Frustrated residents packed into a school hall to hear the latest on Sutton’s controversial parking consultation.

Residents took their chance to grill the council on the plans in public question time on Monday night.

Interest in the meeting ran so high that 120 tickets were made available on a first come first served basis.

Last year, more than 5,000 people responded to consultation of the phase 1 area, which included St Helier, The Wrythe & Wandle Valley and Sutton Local areas, parts of Carshalton Central,

Sutton South and Belmont and Wallington North.

The consultation – centred on residents’ views on parking and congestion – has now moved on to residents in the south and southwest of Sutton, in Belmont, south Carshalton and Cheam.

How much is the council spending?

First up to quiz the council on the consultation at Monday night’s full council meeting was Fiona Lumsden.

She wanted to know how much would be spent on the project and where the money would go if the council did not follow through.

Chair of the environment and neighbourhood committee Councillor Manuel Abellan said that a capital budget of £2.2 million had been earmarked which covers consultation, officer resources and Traffic Management Orders – a legal document that requests feedback from the public on proposed local traffic rules.

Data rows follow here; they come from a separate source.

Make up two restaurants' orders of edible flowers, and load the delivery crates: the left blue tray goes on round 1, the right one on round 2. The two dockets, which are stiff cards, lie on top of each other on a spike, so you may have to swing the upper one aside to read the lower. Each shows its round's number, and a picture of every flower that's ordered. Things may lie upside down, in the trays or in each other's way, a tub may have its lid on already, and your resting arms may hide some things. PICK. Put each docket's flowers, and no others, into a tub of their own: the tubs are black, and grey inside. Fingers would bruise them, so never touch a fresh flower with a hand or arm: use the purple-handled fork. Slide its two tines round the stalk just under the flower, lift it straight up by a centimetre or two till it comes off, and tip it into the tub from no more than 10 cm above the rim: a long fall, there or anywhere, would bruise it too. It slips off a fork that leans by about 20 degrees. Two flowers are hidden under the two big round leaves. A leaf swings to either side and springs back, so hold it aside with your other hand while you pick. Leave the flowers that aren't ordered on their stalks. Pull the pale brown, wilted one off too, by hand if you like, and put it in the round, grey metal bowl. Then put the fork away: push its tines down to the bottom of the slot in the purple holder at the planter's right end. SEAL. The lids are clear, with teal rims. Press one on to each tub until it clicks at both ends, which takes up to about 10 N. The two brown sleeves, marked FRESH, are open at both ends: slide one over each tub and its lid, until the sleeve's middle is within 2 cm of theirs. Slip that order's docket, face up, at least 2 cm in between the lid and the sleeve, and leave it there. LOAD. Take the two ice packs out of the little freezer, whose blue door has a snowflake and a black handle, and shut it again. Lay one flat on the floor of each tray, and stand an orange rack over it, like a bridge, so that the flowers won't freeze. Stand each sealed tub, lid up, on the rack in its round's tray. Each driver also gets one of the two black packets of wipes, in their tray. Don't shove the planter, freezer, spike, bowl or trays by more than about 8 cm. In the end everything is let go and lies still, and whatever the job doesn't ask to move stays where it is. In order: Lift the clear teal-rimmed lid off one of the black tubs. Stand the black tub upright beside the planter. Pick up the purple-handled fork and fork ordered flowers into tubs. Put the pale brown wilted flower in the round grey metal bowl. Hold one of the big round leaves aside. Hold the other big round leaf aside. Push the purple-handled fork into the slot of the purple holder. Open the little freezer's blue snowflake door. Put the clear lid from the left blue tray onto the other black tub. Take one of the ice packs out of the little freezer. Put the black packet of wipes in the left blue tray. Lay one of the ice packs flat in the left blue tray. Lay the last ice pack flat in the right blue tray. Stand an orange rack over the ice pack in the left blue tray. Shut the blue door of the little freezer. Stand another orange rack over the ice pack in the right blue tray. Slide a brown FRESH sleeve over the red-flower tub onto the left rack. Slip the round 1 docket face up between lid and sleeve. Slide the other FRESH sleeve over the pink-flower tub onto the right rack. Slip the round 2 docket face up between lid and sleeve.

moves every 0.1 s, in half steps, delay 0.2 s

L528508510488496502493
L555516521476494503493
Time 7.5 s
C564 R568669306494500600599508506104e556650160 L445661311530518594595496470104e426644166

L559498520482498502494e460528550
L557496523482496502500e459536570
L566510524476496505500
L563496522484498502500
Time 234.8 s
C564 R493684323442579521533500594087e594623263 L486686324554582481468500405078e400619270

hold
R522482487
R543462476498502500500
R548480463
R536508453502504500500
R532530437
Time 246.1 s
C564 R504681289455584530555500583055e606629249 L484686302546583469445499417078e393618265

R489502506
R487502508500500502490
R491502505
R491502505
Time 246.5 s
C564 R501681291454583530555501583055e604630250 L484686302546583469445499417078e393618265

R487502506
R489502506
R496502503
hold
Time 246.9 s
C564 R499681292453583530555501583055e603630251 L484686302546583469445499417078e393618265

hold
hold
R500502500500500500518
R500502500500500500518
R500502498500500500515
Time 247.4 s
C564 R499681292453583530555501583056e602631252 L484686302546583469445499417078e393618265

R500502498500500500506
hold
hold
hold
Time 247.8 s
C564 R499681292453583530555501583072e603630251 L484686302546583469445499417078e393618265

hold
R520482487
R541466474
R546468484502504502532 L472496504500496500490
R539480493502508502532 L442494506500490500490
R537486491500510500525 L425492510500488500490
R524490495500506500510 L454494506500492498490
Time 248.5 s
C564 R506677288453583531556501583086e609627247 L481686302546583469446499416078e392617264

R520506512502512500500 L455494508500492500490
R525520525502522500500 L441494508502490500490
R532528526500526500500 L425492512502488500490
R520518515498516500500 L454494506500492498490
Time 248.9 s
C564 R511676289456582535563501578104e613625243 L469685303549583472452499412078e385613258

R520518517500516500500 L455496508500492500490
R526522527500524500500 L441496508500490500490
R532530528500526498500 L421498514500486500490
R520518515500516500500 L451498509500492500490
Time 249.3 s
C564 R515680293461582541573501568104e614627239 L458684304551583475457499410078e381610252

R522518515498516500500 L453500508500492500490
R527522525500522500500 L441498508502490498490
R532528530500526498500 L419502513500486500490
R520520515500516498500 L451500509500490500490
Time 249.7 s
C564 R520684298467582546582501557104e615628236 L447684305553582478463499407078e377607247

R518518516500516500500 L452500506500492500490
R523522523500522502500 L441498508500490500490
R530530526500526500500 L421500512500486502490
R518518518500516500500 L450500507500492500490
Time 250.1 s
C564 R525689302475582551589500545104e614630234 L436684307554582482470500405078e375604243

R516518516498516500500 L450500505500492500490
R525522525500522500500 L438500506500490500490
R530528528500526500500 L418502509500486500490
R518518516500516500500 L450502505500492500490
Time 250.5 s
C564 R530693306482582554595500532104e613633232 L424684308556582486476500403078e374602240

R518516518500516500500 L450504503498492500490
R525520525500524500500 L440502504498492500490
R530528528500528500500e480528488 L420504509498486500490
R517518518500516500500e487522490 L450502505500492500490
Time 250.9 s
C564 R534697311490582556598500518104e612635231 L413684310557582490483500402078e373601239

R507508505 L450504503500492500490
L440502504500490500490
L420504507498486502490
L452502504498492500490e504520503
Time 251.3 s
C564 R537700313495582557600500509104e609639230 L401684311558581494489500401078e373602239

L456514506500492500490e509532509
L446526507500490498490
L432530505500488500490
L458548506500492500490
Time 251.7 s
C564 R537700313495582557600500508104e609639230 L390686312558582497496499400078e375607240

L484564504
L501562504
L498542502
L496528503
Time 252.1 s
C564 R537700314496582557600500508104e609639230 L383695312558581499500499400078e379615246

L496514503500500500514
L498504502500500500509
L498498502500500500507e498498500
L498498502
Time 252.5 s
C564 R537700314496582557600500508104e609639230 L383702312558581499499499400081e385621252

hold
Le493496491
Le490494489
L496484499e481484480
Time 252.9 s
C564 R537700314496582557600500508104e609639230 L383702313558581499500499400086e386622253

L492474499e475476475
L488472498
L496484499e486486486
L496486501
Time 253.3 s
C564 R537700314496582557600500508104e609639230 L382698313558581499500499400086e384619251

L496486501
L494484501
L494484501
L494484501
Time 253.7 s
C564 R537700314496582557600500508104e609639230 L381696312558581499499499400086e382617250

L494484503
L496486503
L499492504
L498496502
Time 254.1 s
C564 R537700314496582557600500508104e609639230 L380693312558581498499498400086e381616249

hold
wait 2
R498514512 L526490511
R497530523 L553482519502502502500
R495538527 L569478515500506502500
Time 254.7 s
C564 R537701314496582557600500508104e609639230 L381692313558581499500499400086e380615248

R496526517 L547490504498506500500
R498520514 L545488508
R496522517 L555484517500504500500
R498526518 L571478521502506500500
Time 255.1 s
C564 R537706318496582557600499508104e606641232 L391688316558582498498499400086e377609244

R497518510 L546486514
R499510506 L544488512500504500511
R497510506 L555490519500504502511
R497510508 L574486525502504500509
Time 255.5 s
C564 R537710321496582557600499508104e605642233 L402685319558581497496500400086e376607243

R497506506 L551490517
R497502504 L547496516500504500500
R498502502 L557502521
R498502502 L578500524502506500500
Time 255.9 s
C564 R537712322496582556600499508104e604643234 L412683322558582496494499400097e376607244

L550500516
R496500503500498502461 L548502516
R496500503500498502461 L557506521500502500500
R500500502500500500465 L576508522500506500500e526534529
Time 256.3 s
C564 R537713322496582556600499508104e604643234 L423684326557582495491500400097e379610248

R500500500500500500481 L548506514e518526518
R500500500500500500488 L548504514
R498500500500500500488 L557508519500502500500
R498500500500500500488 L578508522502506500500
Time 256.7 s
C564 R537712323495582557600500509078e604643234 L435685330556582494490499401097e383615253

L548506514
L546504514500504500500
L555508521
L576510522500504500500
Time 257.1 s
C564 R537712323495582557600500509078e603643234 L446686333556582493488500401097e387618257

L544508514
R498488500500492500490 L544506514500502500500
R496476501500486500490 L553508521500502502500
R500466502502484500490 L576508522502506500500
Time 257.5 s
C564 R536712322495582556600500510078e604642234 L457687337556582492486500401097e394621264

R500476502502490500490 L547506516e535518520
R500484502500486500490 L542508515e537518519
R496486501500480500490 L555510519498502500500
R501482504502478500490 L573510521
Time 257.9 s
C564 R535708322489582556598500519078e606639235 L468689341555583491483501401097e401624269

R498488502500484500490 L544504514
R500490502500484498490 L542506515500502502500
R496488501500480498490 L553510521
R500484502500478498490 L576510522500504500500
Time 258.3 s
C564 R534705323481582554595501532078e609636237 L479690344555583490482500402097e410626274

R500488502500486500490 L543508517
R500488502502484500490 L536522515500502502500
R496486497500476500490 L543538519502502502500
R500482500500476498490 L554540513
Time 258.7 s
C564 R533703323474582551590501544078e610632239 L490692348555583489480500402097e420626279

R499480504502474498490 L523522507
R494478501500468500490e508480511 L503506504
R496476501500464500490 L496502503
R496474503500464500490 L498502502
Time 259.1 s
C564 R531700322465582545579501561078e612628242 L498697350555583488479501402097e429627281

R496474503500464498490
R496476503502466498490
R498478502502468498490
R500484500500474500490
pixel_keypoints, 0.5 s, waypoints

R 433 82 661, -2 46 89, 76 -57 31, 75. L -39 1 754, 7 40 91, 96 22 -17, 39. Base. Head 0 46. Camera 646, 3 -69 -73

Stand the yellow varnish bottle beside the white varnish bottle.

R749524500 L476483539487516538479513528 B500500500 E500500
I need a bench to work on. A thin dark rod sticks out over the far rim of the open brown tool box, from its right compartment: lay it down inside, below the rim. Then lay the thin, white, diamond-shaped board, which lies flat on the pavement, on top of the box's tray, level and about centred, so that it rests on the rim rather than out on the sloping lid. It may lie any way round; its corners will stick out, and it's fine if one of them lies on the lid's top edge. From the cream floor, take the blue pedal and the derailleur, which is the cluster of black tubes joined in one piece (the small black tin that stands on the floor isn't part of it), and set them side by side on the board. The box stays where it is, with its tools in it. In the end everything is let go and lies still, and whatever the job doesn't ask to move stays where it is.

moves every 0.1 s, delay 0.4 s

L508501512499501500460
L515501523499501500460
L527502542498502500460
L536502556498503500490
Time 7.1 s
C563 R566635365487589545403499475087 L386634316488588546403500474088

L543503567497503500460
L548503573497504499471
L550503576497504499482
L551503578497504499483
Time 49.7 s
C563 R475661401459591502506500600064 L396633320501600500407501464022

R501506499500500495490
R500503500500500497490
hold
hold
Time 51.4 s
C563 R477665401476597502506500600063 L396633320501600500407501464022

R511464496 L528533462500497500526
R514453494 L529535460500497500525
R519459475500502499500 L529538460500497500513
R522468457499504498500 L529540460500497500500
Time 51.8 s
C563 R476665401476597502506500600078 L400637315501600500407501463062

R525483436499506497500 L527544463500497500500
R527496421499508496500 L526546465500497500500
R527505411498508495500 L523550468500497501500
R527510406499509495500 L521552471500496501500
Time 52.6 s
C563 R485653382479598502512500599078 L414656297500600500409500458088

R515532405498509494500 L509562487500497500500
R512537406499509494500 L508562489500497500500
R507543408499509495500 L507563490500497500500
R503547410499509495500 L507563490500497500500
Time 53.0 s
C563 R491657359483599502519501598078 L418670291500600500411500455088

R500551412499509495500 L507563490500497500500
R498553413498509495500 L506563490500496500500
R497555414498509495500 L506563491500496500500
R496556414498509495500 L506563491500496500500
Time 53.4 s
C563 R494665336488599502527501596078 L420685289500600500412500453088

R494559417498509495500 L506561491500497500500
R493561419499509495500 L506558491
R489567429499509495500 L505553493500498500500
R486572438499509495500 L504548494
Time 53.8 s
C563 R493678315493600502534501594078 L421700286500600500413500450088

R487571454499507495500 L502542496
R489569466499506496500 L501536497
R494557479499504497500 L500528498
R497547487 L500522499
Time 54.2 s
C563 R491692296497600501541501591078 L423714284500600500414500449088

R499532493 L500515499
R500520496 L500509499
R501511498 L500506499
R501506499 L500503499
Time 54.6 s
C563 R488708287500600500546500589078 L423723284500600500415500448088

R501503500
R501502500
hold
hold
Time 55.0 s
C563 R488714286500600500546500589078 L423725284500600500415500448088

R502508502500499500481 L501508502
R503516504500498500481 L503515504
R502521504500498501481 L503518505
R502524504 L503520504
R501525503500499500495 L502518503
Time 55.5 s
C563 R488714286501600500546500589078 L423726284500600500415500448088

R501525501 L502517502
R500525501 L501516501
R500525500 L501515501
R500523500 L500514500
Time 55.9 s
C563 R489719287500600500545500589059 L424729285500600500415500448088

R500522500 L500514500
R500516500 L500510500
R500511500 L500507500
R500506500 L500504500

But when pressed whether there would be any priority of how the money would be spent he had no answer, simply saying it would be brought back to the council and assigned in the way ‘we normally do it’.

But Councillor Neil Garrett, from the Conservative opposition, was concerned the council will feel it has to follow through.

He said: “If you’ve committed £2 million to this project, and I am sensing that the public isn’t in favour of it, could you feel that you have to follow through to justify what you’ve spent?”

But Cllr Abellan hit back insisting that the council is working with residents on the consultation.

“We don’t think that it is a waste of money. There are a lot of residents who have been asking for this for many years,” he said.

‘Are the statistics right?’

To applause from the packed public gallery resident Bill Plummer asked whether council stats can be trusted.

He wanted to know more about a statistic used by Sutton Council in the CPZ consultation, namely that Sutton has the fourth highest levels of car ownership in London.

Mr Plummer claims that the true statistic from Transport for London was for the amount of adults with access to cars.

He said: “In the TfL survey that you refer to, they put it as the percentage of adults with access to cars.

“The Department for Transport shows us in 13th place [for car ownership].

“The point I’m making is that you’ve been singing this song since the scheme was launched.

“It is misleading people and it makes us wonder whether data you’ve given us we can believe.”

But Cllr Abellan responded that he could not comment on a paper that he had not read but said he would read it and the council website would be corrected if the information was wrong.